The amount of time Weinstein ultimately spends in prison may be slightly less than the sentence imposed, due to "good time" factors.

His victims, Miriam Haley and Jessica Mann, recounted how their lives were derailed after becoming entangled in Weinstein's professional and personal networks.

"I couldn't even get away from him at all," Haley testified during the trial about the moment in 2006 when Weinstein sexually assaulted her. "Ultimately, after a while, I decided to check out and endure it. That was the safest thing to do at that point."

The defense team attempted to use subsequent contacts between Weinstein and Haley and Mann to show they harbored no ill-will towards the producer, casting doubt on the severity of their claims. However, the prosecution was able to argue, successfully, that victims don't behave in rational and predictable ways that are conducive to analyzing their motives.

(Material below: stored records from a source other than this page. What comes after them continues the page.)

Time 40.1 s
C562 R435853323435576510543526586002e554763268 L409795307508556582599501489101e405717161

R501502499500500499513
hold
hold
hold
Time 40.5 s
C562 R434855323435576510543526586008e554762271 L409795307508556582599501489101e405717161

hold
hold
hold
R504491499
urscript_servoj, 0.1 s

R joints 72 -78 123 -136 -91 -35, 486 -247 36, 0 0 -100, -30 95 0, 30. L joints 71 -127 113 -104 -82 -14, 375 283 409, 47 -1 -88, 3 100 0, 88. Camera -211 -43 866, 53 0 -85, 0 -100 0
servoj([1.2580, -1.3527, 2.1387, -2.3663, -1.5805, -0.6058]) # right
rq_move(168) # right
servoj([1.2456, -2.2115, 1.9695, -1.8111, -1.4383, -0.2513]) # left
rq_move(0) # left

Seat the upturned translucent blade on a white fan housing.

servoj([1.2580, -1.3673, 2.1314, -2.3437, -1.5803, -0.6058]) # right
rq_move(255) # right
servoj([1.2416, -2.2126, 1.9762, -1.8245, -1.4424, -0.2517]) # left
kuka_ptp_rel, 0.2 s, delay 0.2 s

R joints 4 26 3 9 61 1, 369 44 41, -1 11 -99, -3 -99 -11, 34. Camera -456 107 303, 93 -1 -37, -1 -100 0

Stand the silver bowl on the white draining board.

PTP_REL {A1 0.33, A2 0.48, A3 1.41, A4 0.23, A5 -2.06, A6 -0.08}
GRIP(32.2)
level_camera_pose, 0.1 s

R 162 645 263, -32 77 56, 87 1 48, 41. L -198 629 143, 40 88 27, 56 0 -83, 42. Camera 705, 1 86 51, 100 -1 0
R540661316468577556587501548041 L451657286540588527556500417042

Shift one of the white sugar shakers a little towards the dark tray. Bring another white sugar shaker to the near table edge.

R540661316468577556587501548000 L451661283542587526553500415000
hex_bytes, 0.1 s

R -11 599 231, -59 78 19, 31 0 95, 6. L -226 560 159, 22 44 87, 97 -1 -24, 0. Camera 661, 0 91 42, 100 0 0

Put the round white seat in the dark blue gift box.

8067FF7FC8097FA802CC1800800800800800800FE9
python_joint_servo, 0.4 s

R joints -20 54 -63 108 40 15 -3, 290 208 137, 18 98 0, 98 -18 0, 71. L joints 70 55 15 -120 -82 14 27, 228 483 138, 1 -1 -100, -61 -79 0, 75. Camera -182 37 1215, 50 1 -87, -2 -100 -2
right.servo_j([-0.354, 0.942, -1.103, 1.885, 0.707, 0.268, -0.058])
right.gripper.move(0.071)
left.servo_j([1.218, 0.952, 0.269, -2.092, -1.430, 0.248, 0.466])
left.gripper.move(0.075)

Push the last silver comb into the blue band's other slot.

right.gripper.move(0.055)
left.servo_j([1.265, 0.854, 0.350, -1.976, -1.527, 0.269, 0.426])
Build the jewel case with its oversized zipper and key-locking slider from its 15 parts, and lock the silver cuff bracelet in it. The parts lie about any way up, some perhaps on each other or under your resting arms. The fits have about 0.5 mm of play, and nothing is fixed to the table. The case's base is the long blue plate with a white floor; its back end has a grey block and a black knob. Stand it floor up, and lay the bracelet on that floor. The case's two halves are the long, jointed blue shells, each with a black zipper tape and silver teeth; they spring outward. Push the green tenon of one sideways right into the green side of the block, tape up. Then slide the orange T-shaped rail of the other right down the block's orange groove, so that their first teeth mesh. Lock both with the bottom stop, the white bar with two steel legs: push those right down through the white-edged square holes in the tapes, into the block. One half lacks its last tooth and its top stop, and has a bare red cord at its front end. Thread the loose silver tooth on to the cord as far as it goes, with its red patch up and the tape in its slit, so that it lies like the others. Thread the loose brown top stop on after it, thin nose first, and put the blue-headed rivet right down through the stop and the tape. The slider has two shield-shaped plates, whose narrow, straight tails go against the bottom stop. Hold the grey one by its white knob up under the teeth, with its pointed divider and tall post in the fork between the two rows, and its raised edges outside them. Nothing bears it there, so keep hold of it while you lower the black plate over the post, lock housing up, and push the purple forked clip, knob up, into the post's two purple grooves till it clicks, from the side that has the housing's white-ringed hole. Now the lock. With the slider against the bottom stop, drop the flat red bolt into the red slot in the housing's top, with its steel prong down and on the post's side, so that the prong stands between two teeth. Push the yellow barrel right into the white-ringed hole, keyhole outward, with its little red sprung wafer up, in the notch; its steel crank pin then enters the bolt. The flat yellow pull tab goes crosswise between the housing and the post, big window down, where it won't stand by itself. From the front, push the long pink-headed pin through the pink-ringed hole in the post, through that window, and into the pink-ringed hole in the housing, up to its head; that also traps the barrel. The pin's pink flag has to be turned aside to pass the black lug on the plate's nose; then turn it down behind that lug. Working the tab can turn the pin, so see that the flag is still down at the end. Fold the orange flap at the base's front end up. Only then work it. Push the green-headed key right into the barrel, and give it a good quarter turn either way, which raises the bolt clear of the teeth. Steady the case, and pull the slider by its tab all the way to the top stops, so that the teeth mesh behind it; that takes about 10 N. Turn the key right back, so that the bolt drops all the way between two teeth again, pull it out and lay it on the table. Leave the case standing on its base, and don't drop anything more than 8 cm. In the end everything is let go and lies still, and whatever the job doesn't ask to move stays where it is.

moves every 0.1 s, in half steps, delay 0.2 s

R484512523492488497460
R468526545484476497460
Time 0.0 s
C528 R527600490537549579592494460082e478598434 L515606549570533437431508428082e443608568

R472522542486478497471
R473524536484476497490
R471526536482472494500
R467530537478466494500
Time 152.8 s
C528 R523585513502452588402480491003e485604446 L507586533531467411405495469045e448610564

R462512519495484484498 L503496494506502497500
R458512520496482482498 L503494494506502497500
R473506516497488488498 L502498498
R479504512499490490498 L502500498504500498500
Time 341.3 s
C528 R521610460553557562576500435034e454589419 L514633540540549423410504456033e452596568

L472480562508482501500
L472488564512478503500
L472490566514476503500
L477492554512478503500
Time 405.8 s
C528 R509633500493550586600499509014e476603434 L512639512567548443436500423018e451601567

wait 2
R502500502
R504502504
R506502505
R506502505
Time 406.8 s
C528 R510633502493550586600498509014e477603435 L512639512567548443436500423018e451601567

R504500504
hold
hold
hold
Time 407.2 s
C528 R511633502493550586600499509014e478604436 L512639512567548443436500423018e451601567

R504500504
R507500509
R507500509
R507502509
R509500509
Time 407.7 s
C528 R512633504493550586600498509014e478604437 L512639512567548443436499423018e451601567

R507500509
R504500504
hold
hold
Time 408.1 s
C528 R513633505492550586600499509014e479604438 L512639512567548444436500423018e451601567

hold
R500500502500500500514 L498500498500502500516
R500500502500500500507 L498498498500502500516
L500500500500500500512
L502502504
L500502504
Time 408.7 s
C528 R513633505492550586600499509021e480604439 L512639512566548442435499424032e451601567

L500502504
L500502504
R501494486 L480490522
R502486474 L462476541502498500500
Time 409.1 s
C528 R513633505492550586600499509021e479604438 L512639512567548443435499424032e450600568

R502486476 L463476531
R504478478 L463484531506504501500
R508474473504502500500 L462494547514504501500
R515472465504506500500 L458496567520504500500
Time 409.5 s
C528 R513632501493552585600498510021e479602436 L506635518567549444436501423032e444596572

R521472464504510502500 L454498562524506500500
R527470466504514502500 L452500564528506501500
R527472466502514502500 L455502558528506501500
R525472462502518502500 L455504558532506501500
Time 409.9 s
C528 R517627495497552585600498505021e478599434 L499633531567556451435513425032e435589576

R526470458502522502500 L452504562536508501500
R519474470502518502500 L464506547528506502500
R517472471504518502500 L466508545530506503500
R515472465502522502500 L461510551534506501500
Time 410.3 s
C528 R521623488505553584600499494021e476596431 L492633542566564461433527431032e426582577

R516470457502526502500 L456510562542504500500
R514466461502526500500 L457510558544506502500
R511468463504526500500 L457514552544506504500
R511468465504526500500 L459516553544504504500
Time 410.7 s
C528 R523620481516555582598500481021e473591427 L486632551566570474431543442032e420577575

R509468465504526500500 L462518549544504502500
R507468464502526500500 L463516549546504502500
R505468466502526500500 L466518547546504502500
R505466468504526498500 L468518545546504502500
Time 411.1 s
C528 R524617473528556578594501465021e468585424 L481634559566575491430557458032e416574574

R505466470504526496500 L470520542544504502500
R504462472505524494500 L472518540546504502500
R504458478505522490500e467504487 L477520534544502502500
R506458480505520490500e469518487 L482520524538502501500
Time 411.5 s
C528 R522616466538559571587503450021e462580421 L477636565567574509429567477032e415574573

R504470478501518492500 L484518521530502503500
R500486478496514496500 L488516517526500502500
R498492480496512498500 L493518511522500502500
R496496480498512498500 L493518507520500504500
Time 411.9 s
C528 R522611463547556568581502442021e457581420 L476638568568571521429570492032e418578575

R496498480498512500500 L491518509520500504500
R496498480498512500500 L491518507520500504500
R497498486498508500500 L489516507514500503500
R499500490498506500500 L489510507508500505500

Weinstein's lawyers are also preparing to file an appeal, with Aidala announcing after the trial that "appellate lawyers who reviewed the transcript were very confident."

The trial team laid the groundwork for such a move throughout the proceedings, frequently marking objections to Burke's various decisions on evidence and testimony.

"I will say that the defense attorneys in this case are making a record thinking about an appeal and they've done a good job in this case of preserving the issues for appeal," Deborah Tuerkheimer, who prosecuted domestic violence cases in the Manhattan District Attorney's office in the 1990s and early 2000s, previously told Newsweek.